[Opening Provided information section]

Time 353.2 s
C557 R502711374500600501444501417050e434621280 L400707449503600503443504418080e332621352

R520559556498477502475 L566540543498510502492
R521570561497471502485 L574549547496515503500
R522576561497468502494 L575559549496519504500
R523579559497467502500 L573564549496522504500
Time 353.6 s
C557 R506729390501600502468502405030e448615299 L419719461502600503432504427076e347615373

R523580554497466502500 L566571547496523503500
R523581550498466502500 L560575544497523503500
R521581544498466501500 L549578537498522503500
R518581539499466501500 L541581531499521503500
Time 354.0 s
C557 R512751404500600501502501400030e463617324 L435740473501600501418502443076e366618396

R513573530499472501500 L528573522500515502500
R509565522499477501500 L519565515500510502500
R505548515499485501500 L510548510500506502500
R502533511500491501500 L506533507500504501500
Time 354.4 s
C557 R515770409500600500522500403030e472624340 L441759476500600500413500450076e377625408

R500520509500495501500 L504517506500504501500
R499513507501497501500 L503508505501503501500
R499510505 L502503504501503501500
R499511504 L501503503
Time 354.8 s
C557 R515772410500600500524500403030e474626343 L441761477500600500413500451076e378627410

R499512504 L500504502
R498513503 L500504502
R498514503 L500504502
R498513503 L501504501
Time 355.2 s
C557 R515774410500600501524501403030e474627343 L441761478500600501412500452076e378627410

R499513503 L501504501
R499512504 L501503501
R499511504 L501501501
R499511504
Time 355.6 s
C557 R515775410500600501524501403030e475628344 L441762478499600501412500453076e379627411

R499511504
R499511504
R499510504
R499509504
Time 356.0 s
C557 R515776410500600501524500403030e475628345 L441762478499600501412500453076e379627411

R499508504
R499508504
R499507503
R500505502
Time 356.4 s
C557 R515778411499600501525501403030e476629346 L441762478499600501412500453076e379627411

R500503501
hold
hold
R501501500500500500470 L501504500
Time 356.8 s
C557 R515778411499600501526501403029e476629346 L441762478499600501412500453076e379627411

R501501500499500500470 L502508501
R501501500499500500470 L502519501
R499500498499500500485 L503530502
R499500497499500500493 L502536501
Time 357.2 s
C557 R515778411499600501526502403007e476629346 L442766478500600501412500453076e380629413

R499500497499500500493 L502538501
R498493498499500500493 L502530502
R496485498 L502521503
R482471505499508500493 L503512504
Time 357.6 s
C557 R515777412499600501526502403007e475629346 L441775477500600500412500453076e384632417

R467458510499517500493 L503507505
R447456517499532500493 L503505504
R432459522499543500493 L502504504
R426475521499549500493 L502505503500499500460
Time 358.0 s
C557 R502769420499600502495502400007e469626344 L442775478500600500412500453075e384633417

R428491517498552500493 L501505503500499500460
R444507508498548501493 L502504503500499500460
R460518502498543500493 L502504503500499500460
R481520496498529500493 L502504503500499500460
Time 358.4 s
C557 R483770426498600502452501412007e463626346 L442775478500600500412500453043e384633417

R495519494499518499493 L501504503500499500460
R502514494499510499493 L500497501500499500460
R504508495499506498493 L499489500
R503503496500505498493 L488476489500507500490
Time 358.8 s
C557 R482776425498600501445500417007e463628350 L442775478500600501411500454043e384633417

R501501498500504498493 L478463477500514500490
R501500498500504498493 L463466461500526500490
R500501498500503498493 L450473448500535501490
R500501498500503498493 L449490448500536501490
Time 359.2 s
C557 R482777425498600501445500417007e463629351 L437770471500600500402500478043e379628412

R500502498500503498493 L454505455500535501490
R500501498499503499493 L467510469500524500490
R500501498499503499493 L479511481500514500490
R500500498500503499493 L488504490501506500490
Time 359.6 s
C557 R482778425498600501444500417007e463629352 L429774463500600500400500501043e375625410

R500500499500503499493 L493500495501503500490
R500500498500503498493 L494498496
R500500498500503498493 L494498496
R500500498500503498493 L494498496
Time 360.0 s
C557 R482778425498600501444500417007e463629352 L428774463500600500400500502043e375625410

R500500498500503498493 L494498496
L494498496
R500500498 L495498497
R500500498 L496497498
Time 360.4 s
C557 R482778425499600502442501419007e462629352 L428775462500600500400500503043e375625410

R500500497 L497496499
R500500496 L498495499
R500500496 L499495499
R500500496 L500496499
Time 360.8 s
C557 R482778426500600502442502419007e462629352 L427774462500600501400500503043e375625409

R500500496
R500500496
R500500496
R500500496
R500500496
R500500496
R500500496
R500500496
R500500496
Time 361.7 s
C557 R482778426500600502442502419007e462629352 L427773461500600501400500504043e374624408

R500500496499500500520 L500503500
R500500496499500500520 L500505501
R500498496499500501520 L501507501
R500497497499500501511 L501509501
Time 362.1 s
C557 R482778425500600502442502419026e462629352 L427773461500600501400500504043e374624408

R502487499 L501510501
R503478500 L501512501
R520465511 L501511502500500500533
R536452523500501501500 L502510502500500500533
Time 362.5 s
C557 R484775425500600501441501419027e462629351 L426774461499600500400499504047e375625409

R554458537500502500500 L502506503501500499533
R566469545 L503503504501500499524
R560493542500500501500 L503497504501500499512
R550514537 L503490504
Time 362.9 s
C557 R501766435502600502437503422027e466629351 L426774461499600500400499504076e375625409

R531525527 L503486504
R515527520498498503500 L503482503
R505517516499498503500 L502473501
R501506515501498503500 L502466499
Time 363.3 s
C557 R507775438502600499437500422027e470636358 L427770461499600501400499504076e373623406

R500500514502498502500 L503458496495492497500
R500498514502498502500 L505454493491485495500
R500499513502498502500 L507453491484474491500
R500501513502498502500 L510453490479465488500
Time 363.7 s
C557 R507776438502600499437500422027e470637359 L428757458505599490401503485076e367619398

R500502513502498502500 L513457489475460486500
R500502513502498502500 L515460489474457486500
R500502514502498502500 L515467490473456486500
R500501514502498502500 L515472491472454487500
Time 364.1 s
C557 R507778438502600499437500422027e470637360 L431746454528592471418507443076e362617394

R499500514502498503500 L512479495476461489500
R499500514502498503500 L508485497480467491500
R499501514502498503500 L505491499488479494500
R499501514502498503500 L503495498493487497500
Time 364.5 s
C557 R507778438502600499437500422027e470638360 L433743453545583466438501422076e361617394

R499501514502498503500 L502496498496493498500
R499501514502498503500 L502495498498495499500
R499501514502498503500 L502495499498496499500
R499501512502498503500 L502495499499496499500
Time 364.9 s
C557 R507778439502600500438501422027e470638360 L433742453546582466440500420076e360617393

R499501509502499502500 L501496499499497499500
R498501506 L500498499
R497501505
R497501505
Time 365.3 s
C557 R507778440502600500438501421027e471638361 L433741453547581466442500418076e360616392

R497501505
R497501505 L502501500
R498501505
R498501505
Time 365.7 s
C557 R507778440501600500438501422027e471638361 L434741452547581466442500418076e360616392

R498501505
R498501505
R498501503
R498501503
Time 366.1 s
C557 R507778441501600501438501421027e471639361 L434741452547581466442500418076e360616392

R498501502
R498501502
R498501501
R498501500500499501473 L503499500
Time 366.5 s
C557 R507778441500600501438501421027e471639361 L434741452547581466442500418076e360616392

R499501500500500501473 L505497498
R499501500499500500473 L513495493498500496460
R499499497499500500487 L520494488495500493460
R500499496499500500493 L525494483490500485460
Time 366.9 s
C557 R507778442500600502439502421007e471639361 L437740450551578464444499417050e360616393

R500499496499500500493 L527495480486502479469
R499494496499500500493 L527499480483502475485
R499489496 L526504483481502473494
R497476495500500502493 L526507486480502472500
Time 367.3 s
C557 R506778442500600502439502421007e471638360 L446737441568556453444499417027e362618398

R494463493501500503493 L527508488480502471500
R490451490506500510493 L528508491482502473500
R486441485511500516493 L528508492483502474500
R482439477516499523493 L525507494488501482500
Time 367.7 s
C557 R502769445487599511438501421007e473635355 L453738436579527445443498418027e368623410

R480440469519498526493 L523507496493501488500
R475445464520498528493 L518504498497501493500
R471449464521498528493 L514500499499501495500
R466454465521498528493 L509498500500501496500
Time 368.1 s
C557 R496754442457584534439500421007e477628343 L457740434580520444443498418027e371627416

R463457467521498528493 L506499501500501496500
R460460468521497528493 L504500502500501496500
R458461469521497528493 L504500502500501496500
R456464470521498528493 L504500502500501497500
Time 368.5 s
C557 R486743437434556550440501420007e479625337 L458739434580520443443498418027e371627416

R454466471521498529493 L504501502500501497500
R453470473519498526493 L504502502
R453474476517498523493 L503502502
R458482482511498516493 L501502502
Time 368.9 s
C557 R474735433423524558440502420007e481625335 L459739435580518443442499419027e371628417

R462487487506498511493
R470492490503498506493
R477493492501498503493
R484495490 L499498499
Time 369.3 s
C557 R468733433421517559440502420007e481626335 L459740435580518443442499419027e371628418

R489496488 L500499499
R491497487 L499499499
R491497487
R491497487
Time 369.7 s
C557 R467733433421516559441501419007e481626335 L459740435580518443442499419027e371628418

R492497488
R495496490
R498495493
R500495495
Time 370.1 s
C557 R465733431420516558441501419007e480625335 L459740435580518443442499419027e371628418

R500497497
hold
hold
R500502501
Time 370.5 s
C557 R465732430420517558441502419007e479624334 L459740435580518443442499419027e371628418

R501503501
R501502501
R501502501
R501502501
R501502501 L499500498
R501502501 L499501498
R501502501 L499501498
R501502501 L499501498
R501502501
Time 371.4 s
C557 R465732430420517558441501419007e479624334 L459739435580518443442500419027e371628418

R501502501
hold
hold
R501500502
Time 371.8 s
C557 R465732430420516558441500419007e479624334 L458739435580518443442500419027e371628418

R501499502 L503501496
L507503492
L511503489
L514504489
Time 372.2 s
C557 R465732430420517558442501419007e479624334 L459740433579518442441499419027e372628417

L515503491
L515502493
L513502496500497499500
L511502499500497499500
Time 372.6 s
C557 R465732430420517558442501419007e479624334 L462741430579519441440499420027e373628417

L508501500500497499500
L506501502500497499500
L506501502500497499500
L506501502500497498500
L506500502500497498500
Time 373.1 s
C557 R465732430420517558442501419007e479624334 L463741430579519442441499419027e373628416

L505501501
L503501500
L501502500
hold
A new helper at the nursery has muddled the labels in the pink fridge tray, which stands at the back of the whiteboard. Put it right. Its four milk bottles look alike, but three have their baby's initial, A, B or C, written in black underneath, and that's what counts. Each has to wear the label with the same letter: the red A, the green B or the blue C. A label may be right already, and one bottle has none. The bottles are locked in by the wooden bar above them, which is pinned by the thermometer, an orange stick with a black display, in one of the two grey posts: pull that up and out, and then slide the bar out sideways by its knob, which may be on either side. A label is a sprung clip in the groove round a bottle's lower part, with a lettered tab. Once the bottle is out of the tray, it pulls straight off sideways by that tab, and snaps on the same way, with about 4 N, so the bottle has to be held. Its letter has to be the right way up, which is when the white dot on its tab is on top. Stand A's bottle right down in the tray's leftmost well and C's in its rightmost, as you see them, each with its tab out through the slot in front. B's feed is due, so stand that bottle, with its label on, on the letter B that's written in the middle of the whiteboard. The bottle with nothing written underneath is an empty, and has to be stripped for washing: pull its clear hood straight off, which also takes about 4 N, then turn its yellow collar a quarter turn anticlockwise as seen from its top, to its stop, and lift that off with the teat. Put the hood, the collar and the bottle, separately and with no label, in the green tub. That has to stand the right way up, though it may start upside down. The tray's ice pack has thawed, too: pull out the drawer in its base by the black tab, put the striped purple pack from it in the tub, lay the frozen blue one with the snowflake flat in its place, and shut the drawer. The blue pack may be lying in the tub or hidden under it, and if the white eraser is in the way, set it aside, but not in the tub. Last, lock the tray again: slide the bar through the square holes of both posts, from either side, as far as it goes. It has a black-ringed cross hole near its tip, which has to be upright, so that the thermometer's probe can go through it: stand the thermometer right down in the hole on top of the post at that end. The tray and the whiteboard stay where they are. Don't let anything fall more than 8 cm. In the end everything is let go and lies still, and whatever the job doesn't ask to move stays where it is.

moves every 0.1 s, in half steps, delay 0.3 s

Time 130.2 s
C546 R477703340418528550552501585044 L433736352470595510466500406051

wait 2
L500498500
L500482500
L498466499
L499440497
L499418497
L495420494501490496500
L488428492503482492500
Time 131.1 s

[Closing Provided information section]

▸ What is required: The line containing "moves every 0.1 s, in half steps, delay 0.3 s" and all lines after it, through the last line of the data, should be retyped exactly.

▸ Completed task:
moves every 0.1 s, in half steps, delay 0.3 s

Time 130.2 s
C546 R477703340418528550552501585044 L433736352470595510466500406051

wait 2
L500498500
L500482500
L498466499
L499440497
L499418497
L495420494501490496500
L488428492503482492500
Time 131.1 s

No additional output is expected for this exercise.